When they used the kickstarter page to promote a totally unrelated product that no one cared for and was launched so badly they called it back I was shaking my head regarding the bad blood they were creating with their customers.
But to actually air the unwashed laundry?
This is the company that is supposed to bring the series to it's deserved end?
The level of amateurishness is both staggering and disheartening.
To clarify a little the organisational side of things, the 2015 Kickstarter was to fund the hardback edition of The Serpent King's Domain only, to be published by Megara Entertainment. When the book becomes available in paperback format, that'll be handled uniquely by Fabled Lands LLC. Megara runs the Kickstarter page – I write the project updates that appear on there, but everything that's posted goes through Megara.
DeleteWe are currently having initial discussions about running a Kickstarter to fund FL8, and what sort of practicalities would be involved in that – but it's already been mentioned online (I forget where; maybe on the FL Facebook page) that everybody involved has decided that Megara won't be involved in that, to allow them to focus on some of their other projects: Grey Star, Autumn Snow etc.
To give credit to Megara, it's in large part thanks to them that The Serpent King's Domain has been written at all. Some time ago Mikael at Megara was pushing to run a Kickstarter to fund a Pathfinder adaptation of the Fabled Lands RPG, and the idea of writing the next Fabled Lands book grew out of that. Without Megara's involvement, the book would still likely be hovering in that branch of limbo reserved for unwritten fiction.
Yep - Paul said it all. Mikael has his own unique style of running Kickstarter projects, and it's not the way I might do it, but then I wouldn't run a country like Donald Trump or Robert Mugabe or Rodrigo Duterte either.
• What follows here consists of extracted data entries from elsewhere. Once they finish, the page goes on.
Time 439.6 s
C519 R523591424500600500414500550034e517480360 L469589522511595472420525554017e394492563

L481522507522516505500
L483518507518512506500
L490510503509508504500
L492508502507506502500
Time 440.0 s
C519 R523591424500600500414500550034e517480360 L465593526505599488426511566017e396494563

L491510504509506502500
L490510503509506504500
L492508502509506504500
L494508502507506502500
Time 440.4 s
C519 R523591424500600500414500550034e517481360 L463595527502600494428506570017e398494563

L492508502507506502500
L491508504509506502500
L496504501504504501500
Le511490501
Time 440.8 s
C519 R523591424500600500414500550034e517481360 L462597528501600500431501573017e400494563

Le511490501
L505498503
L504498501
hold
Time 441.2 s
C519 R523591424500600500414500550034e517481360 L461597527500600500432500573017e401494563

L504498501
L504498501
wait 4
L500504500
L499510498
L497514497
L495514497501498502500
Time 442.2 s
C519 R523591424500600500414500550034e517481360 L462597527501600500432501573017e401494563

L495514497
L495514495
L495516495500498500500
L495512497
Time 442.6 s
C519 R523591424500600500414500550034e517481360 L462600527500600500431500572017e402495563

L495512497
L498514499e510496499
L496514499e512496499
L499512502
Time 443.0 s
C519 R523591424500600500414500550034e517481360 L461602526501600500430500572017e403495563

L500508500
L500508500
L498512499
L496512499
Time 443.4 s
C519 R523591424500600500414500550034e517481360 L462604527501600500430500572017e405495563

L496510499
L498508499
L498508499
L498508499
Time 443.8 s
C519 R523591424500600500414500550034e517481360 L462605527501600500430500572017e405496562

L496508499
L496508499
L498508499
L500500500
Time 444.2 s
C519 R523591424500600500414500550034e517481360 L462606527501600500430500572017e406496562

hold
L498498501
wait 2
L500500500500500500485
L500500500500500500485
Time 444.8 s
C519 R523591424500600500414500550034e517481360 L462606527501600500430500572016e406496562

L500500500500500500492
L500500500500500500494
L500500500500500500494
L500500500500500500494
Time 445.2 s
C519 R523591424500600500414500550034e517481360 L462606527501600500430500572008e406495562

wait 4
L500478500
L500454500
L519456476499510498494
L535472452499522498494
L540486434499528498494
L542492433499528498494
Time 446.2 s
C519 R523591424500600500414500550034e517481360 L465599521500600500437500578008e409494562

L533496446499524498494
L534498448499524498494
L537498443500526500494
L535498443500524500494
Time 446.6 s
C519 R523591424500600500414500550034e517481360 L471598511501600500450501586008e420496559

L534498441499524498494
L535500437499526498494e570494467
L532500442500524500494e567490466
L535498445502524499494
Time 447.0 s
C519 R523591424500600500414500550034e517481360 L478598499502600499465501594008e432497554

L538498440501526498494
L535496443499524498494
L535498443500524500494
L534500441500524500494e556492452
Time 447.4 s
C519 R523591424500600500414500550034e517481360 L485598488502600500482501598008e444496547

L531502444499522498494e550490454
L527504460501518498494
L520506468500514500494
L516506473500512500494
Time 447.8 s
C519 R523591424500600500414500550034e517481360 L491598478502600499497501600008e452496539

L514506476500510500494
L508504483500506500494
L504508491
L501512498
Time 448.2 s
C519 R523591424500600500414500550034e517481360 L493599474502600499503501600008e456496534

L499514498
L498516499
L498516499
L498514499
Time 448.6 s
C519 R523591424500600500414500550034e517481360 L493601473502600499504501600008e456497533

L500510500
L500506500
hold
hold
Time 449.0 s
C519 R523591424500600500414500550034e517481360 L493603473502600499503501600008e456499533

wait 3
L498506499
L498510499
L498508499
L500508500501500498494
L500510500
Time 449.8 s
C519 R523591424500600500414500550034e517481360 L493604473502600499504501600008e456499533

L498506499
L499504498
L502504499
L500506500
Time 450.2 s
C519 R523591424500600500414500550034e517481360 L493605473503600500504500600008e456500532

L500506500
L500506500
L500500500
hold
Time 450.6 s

Different strokes.
DeleteBut rest assured, Erik, the paperback editions of Book 7 re being published by Fabled Lands LLP and if there are any further FL Kickstarters we'll be running them. And we're very happy with the art by Russ Nicholson and Kevin Jenkins. I think everyone will agree it was worth waiting for.
Oh, and as for the artists' rates - those were of course set out in the "art meter" on the Kickstarter page so that every backer could see where their money was going.